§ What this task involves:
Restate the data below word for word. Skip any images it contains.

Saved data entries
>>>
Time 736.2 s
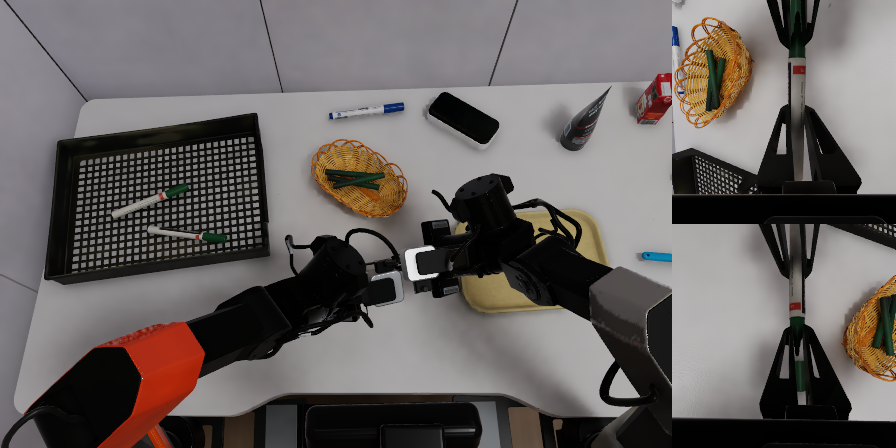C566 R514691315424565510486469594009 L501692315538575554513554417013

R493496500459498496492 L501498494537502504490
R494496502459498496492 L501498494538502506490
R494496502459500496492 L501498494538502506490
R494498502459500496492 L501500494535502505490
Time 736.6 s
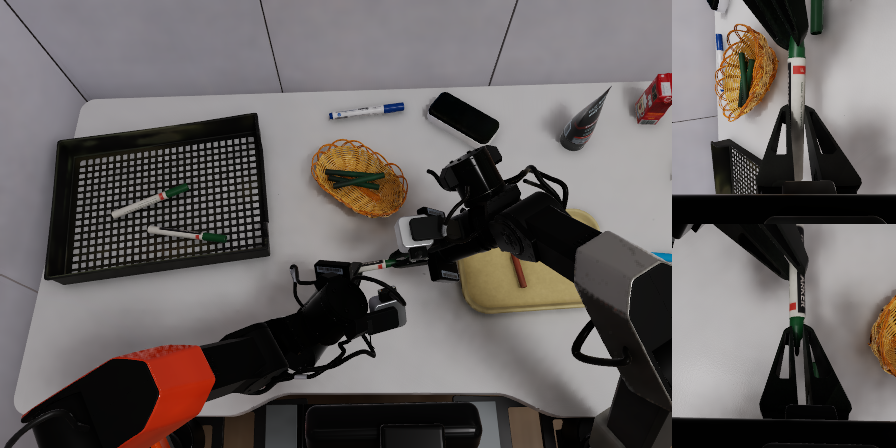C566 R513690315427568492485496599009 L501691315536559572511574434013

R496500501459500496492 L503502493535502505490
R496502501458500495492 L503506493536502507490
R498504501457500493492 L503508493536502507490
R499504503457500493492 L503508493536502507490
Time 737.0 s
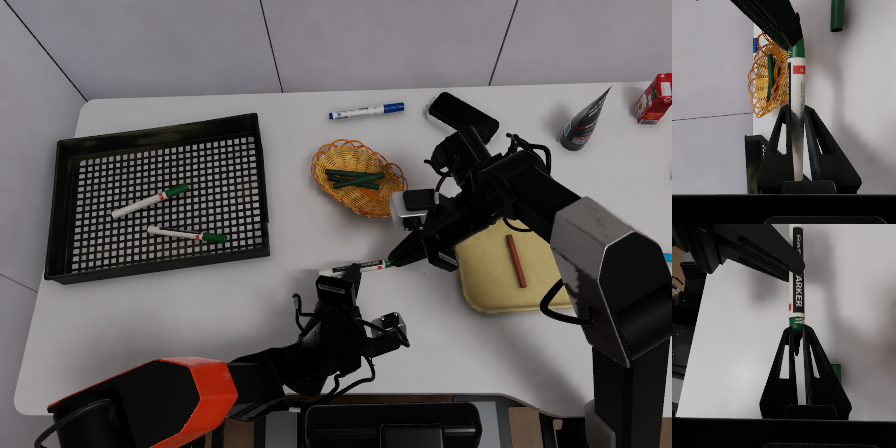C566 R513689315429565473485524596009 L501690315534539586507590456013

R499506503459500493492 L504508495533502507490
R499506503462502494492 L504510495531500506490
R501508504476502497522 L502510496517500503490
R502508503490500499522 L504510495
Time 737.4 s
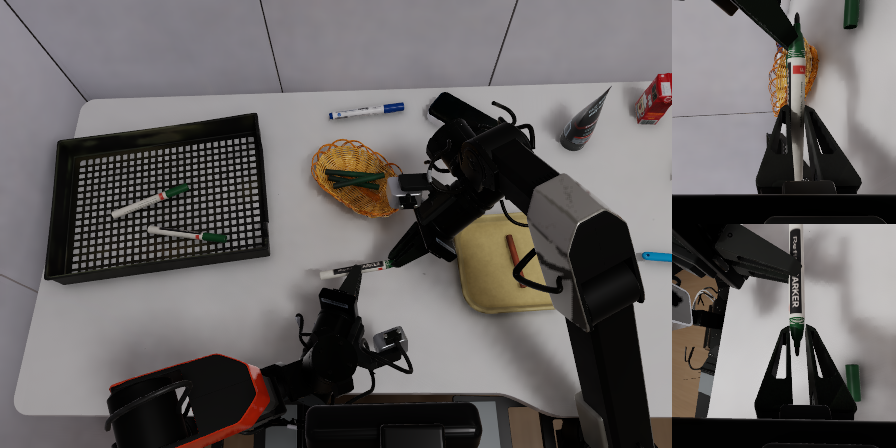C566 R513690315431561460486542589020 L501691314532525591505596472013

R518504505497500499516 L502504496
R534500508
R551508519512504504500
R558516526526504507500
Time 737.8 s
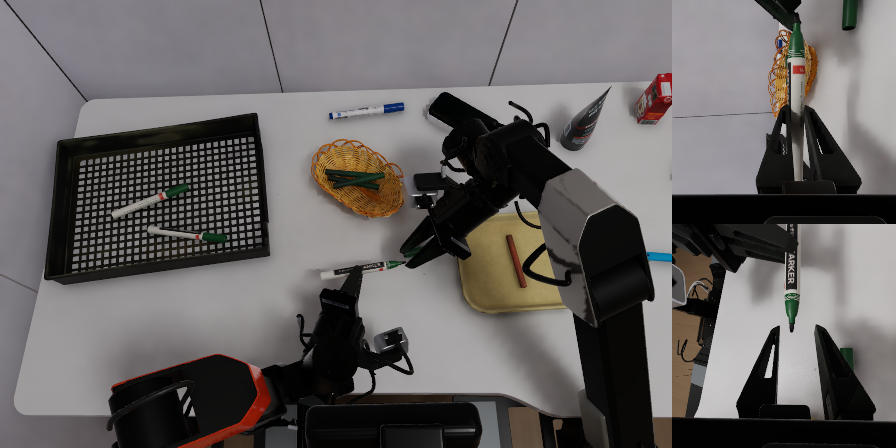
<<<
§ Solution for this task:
Time 736.2 s
C566 R514691315424565510486469594009 L501692315538575554513554417013

R493496500459498496492 L501498494537502504490
R494496502459498496492 L501498494538502506490
R494496502459500496492 L501498494538502506490
R494498502459500496492 L501500494535502505490
Time 736.6 s
C566 R513690315427568492485496599009 L501691315536559572511574434013

R496500501459500496492 L503502493535502505490
R496502501458500495492 L503506493536502507490
R498504501457500493492 L503508493536502507490
R499504503457500493492 L503508493536502507490
Time 737.0 s
C566 R513689315429565473485524596009 L501690315534539586507590456013

R499506503459500493492 L504508495533502507490
R499506503462502494492 L504510495531500506490
R501508504476502497522 L502510496517500503490
R502508503490500499522 L504510495
Time 737.4 s
C566 R513690315431561460486542589020 L501691314532525591505596472013

R518504505497500499516 L502504496
R534500508
R551508519512504504500
R558516526526504507500
Time 737.8 s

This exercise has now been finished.